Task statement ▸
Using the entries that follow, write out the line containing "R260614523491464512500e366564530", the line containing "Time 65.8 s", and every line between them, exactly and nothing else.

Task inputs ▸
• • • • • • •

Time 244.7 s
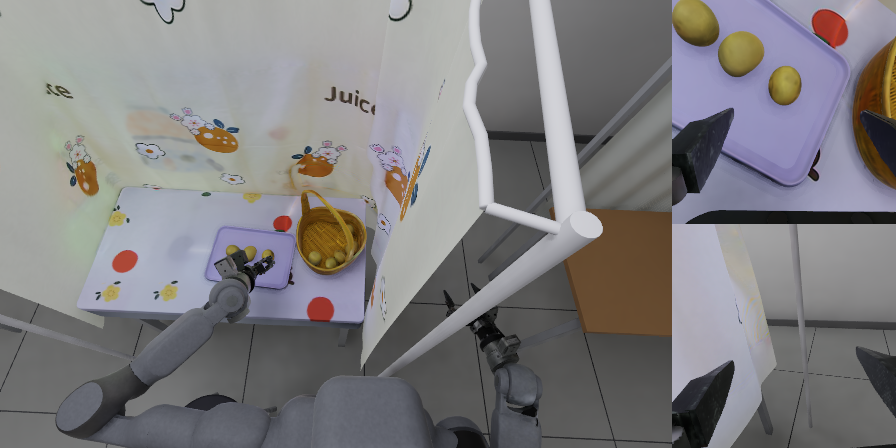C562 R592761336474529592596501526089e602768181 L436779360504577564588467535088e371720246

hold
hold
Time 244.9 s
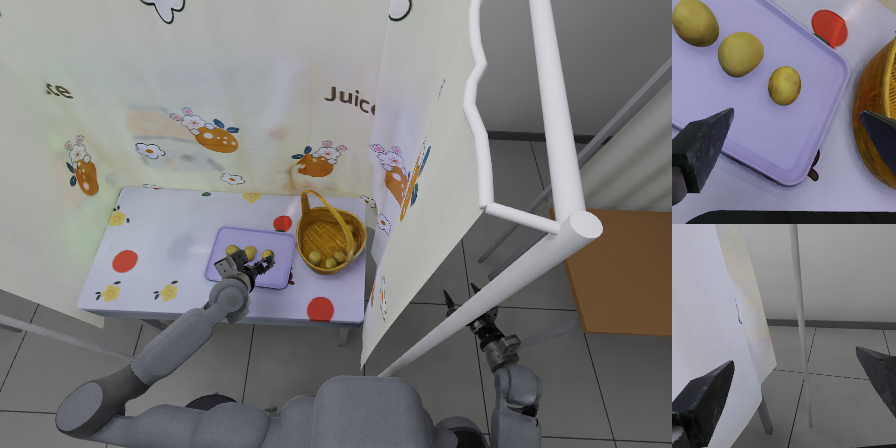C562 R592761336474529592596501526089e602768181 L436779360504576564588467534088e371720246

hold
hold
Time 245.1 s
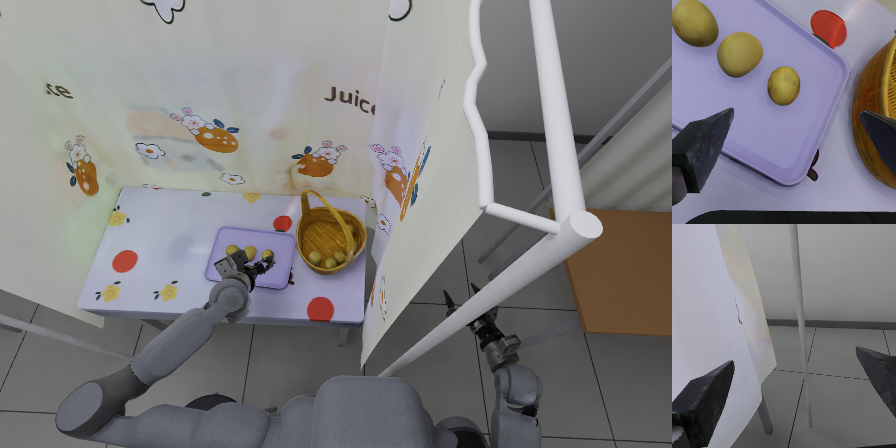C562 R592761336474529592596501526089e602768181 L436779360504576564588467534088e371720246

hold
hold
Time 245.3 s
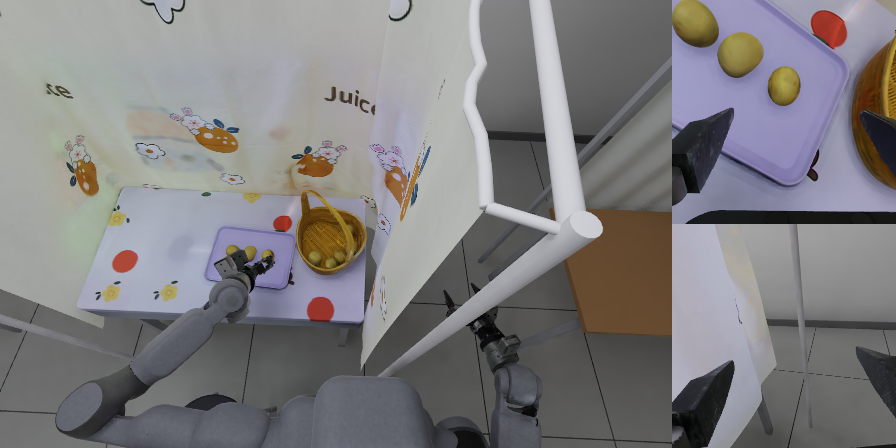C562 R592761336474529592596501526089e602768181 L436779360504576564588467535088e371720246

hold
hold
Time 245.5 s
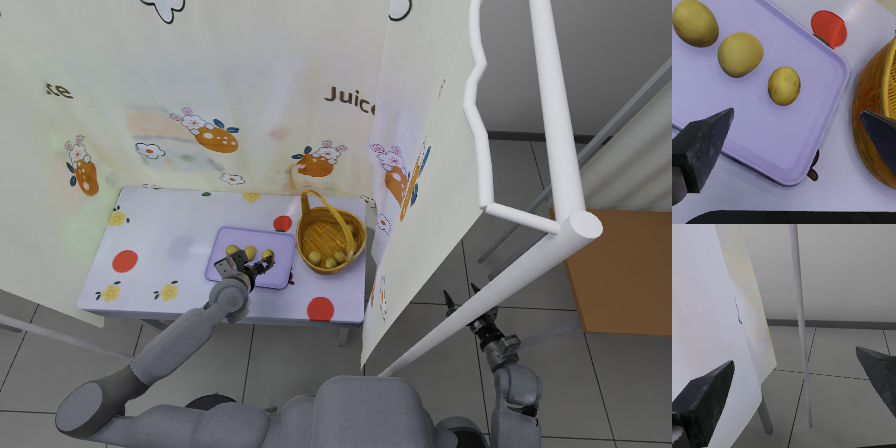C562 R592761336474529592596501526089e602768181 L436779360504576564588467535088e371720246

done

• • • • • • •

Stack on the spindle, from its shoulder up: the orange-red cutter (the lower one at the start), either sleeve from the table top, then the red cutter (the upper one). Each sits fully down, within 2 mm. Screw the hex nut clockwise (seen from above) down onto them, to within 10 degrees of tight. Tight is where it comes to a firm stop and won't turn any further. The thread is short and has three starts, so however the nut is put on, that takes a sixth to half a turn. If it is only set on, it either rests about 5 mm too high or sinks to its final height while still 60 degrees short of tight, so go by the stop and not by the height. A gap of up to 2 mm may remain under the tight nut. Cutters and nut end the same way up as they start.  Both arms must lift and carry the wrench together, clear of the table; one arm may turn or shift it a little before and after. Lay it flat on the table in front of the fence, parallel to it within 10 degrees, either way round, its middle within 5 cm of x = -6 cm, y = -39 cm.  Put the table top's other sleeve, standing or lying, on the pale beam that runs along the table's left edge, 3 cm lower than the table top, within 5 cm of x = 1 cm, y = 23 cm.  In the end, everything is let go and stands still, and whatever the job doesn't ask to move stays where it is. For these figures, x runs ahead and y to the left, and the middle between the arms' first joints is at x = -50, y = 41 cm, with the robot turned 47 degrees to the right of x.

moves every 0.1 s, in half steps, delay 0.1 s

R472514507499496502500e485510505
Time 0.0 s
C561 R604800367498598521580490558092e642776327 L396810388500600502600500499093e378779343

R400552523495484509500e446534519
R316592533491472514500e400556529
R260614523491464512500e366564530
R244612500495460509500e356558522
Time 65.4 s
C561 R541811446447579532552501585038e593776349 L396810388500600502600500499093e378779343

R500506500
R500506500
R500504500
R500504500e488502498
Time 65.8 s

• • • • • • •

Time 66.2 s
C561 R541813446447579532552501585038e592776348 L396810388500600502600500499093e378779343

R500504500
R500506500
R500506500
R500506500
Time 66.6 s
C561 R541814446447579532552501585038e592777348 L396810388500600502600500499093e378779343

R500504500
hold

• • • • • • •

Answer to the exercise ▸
R260614523491464512500e366564530
R244612500495460509500e356558522
Time 65.4 s
C561 R541811446447579532552501585038e593776349 L396810388500600502600500499093e378779343

R500506500
R500506500
R500504500
R500504500e488502498
Time 65.8 s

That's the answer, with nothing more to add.